Inversement, les esprits faibles et lâches ont sauté sur l’occasion dès le 11 mai pour foncer dans les magasins ou à la plage, faire la fête entre amis à nombreux, se regrouper par poignées entières sur les pelouses des grandes villes, quitte à même se faire la bise pour les personnes les plus stupides.
On a ainsi en France un panorama spectaculaire où deux mondes cohabitent littéralement et se considèrent l’un l’autre de manière dédaigneuse. Bien malin d’ailleurs celui qui dira avec certitude lequel de ces deux mondes est le plus important numériquement.
Illustration dramatique de cette opposition : la valse des responsables de partis politiques à Matignon mercredi, pour une consultation concernant les municipales. Tous se présentent sans masque, alors même qu’ils sortent d’une voiture avec chauffeur, un espace particulièrement confiné où le masque est de rigueur. Tous ? Non, sauf Jordan Bardella, du Rassemblement national. Ce dernier a grandi dans une cité HLM de Seine-Saint-Denis, il vient d’un milieu populaire et on sait bien malheureusement à quel point le RN est presque le seul parti ayant une certaine assise populaire. Lors de cette réunion, le point de vue porté par Jordan Bardella était d’ailleurs simple : d’accord pour les élections municipales en juin, mais avec une protection FFP2 pour les assesseurs et un masque pour les électeurs.

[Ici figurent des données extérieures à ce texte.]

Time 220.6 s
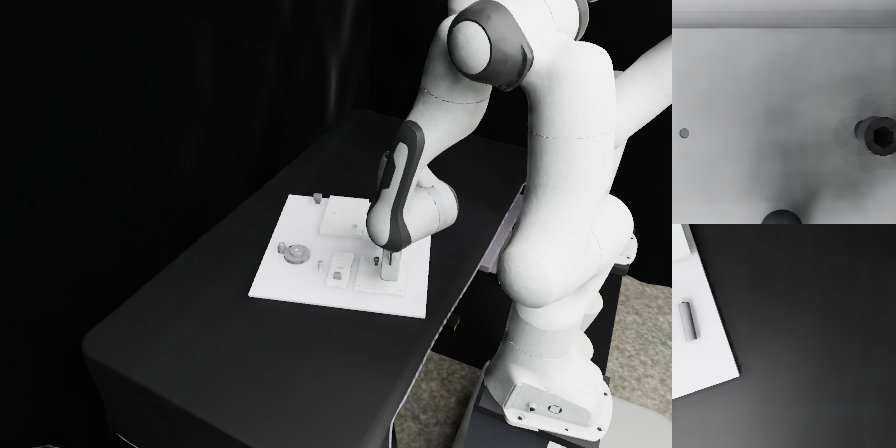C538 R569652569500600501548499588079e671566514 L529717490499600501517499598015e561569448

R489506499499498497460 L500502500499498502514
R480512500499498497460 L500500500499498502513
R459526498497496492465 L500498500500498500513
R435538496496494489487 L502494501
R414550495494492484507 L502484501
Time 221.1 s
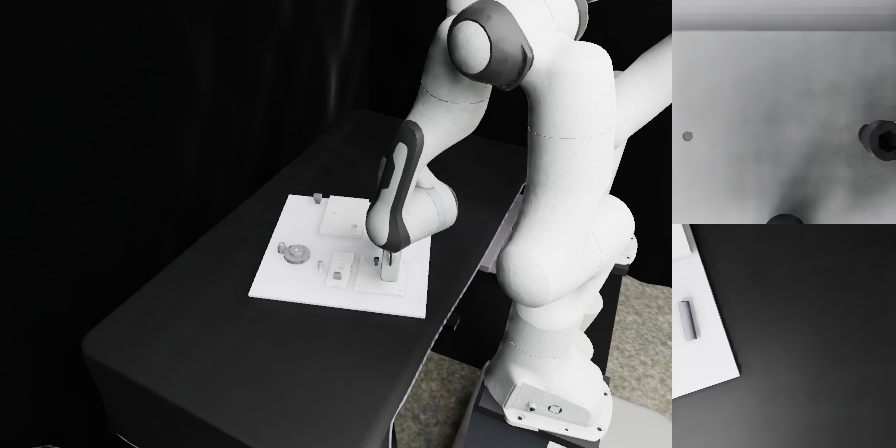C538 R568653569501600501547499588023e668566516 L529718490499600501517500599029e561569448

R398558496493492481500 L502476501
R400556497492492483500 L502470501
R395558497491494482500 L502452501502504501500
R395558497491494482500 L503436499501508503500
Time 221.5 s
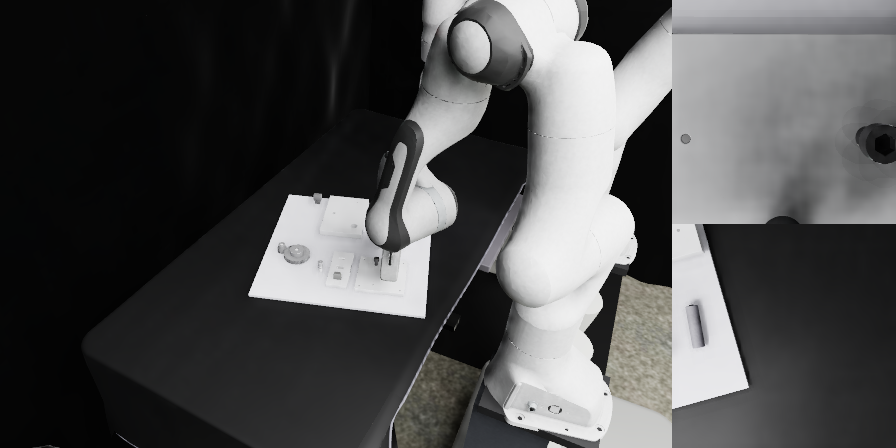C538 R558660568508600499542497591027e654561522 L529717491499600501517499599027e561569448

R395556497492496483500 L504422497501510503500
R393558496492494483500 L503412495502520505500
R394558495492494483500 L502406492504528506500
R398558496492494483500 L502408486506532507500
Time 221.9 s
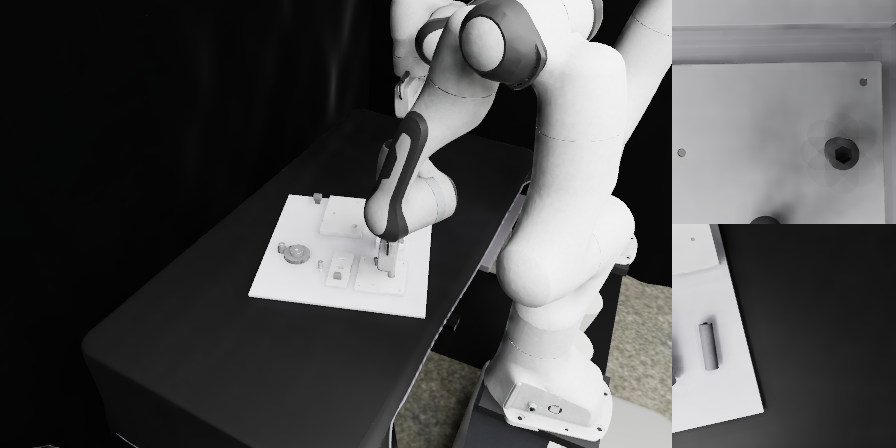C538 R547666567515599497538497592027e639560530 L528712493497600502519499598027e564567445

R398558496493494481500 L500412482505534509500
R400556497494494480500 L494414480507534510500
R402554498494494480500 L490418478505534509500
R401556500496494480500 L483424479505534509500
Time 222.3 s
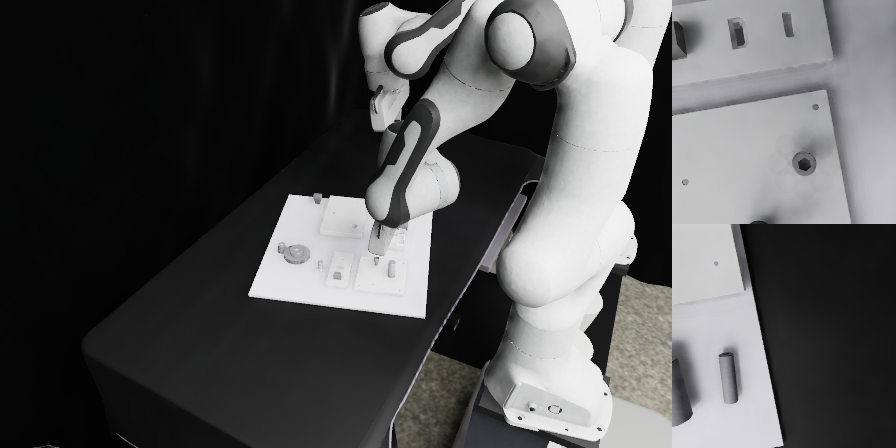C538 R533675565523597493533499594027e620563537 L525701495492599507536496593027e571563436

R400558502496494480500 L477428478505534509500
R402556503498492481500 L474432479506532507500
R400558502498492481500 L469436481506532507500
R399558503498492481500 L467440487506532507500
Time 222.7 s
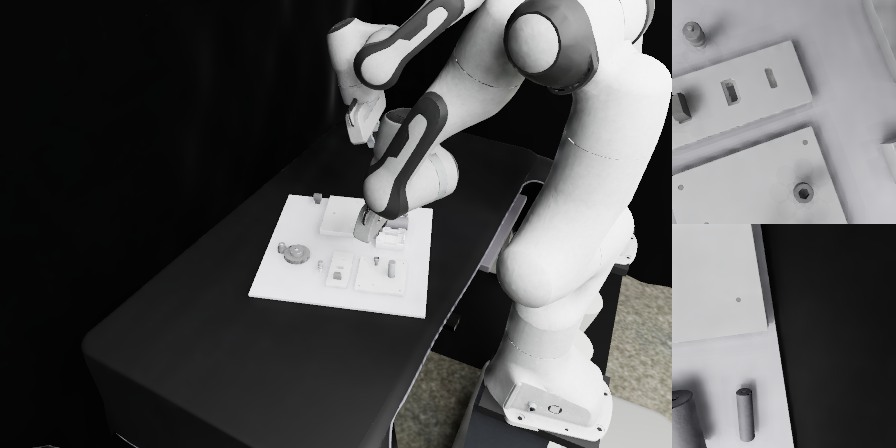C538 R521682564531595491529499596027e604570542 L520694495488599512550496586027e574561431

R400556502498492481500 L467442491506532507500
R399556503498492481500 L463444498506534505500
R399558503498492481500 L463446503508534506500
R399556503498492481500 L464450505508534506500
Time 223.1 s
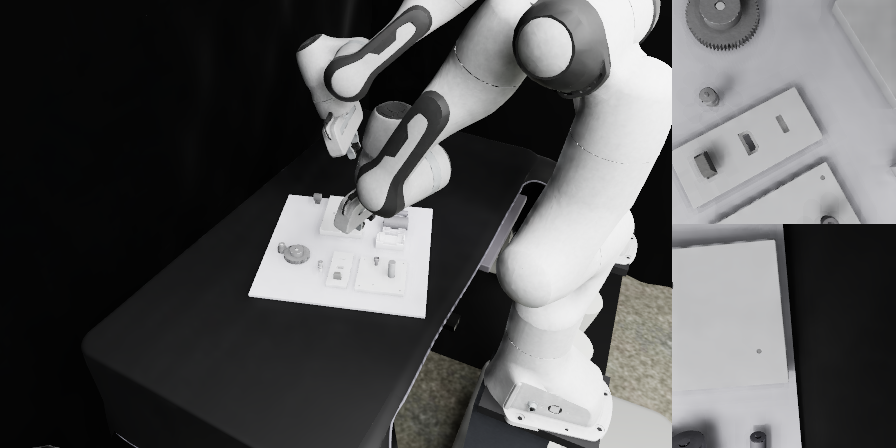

De leur côté, Olivier Faure du PS, Julien Bayou d’EELV ou encore Alexis Corbière de la France insoumise, se sont présenté sans masque, de manière tout à fait décadente, complètement décalés par rapport au quotidien des classes populaires. Cela en dit long sur leur conception du monde, sur leurs valeurs, et en fin de compte, sur ce qu’ils représentent culturellement.
Ils ne valent ici pas mieux que le libéral Emmanuel Macron et son gouvernement débordé par la crise, incapable ne serait-ce que d’obliger le port du masque dans les grandes surfaces ou de véritablement faire respecter les interdictions de rassemblement.
Souhaitons vraiment que la circulation du virus se soit tarie depuis le 11 mai, notamment grâce à ceux respectant les règles sanitaires, et que tous les comportements irresponsables ne soient pas la cause d’une circulation massive du virus et d’une nouvelle vague de covid-19.
Il faudra en tous cas regarder avec une grande attention pour la période à venir l’existence de ces deux mondes, leur relation, leur évolution. La Gauche, la vraie Gauche, celle du mouvement ouvrier, qui porte la civilisation, ne pourra bien sûr exister que dans le camp des gens responsables, à la conscience collective aiguisée. Et il faudra alors mener la bataille contre l’individualisme et les comportements décadents portés par la bourgeoisie et le capitalisme s’effondrant.